The exception was caught and handled in the except block and hence the else clause was skipped. Let’s take a look at what happens if we provide a non-zero number: 

try:
    print(3/2)
except ZeroDivisionError:
    print('You cannot divide by zero')
else:
    print('The division is successfully performed')

Since no exception was raised, the else block was executed and output the corresponding message.

The finally Statement

Another optional statement is finally, if provided, it must be placed after all the clauses including else (if present)
and executed in any case, whether or not an exception was raised in the try clause.

Let’s add the finally block to both of the previous pieces of code and observe the results:

try:
    print(3/0)
except ZeroDivisionError:
    print('You cannot divide by zero')
else:
    print('The division is successfully performed')
finally:
    print('This message is always printed')
try:
    print(3/2)
except ZeroDivisionError:
    print('You cannot divide by zero')
else:
    print('The division is successfully performed')
finally:
    print('This message is always printed')

In the first case, an exception was raised, in the second there was not.

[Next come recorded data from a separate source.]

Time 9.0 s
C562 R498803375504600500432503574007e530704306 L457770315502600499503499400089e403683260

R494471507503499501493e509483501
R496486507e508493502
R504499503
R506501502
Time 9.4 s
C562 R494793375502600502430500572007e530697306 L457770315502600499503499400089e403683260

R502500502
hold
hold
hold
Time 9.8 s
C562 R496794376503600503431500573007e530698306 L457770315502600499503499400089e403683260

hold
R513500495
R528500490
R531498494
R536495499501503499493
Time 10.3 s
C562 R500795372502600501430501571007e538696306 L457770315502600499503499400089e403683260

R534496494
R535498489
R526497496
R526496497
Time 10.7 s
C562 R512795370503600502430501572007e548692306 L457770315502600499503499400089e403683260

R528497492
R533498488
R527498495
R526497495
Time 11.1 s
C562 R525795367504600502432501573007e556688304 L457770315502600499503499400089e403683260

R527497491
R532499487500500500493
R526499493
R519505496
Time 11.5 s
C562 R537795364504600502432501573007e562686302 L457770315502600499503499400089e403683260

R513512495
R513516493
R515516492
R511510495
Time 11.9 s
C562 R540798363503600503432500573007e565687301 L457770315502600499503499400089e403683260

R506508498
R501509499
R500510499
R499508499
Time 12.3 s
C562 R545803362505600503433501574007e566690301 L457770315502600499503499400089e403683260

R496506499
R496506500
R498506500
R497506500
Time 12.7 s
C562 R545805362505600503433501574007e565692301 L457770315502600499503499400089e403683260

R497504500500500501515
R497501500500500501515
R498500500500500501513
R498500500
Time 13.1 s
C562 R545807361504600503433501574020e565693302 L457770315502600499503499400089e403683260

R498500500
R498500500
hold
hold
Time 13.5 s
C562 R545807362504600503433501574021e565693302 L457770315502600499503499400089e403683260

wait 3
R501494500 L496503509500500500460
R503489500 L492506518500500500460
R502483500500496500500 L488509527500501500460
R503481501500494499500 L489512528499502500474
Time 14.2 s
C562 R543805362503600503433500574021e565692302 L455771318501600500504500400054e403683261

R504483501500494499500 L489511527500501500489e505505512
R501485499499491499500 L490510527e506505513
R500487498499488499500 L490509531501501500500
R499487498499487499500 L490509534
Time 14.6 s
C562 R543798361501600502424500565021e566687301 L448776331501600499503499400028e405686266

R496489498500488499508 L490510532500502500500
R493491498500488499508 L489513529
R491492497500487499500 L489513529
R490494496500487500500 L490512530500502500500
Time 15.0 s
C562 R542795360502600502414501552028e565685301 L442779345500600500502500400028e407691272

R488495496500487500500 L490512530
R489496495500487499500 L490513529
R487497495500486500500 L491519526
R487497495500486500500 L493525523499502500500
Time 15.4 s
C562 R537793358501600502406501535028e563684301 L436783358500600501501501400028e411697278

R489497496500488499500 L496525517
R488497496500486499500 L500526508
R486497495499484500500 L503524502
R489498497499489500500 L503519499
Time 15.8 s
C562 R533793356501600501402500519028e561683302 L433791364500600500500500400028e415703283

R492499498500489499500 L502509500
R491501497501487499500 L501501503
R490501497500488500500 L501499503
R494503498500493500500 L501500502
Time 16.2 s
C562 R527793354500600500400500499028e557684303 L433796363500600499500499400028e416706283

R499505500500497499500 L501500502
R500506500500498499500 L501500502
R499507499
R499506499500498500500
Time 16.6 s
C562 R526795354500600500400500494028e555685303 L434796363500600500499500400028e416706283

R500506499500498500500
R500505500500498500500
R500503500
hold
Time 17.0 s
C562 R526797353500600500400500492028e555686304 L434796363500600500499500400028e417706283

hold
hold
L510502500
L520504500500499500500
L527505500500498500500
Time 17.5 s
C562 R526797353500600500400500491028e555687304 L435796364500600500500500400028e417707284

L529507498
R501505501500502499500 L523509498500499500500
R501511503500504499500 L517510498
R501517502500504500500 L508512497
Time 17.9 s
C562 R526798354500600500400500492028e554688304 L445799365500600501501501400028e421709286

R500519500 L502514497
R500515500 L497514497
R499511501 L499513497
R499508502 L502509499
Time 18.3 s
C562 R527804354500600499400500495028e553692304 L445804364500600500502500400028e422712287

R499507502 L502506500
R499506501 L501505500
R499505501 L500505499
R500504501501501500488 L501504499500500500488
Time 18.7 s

However, in both cases, the finally clause outputs the same message.

Raising an Exception

Sometimes, we may need to deliberately raise an exception and stop the program if a certain condition occurs. For this purpose, we need the raise keyword and the following syntax:

raise ExceptionClass(exception_value)

Above, ExceptionClass is the type of exception to be raised (e.g., TypeError) and exception_value is an optional customized descriptive message that will be displayed if the exception is raised.

Let’s see how it works:

x = 'blue'
if x not in ['red', 'yellow', 'green']:
    raise ValueError

In the piece of code above, we didn’t provide any argument to the exception and therefore the code didn’t output any message (by default, the exception value is None).

x = 'blue'
if x not in ['red', 'yellow', 'green']:
    raise ValueError('The traffic light is broken')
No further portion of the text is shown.